Perkeep is designed as a backup system, though with a few tweaks, I'm reasonably confident it can be adapted into a FUSE-compilant filesystem with some significant advantages (in some areas) over more traditional filesystems. Specifically, since blobs are never deleted, and file operations are modelled as a sequence of time series mutations to objects, it's possible to "time travel" (aka scrub forward and backward in time) through all versions of your files and directory layout.

The most important contribution Perkeep made was, in my opinion, permanodes. They're simply a blob that contains a random string of data:

    "random": "dsfj39resf239fj230f23fsdf439058",

Note: Many fields have been emitted for clarity.

Conceptually, you can imagine a permanode as an object; some "thing" that can be mutated and changed, but exists in some space. Mutations to permanodes take the form of claims, i.e. a set of attribute changes applied to a given permanode, at a given time:

    "mutations": [
            "permanode": "sha256-xxx",
            "action": "set",
            "attribute": "foo",
            "value": "bar"
    "timestamp": "2023-12-13T17:03:43.741977533Z"

Again, I've removed a few extra fields to help the reader focus on the important part. The permanode field inside the mutation specifies which permanode (by ref, aka file name) this mutation touches, and the rest of the fields define some change in the permanode's attributes.

If we consider a single file as a unique permanode, then claims are operations done on that file (aka changing its contents, renaming it, etc).
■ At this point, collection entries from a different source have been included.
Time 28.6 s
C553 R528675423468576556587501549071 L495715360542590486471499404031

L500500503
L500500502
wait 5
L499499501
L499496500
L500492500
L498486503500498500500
If we're clever about how we model these changes, we can implement all of the core filesystem operations, while preserving the all-important time-travel property we're after.


Thanks for reading. As mentioned above, going to make more of an effort to keep these semi-regular, though certainly am not making any promises as I'd rather release longer, higher-quality devlogs than more frequent, lower quality ones. I've had a ton of fun these last few weeks, and I'm looking forward to finishing the core filesystem implementation shortly and moving on to indexing (i.e. full text + semantic).

On more of a personal note, I'll also be starting to figure out some job-stuff in the next few weeks. In the long run, making Lovely sustainable would be a dream come true. However, in the meantime, there's a few companies that I've been itching to talk with / consider joining, so will be pursuing those for the next little bit.

45 files changed, 15506 insertions(+), 986 deletions(-)


  1. With the exception of the Zig standard library, which is in fact, lovely.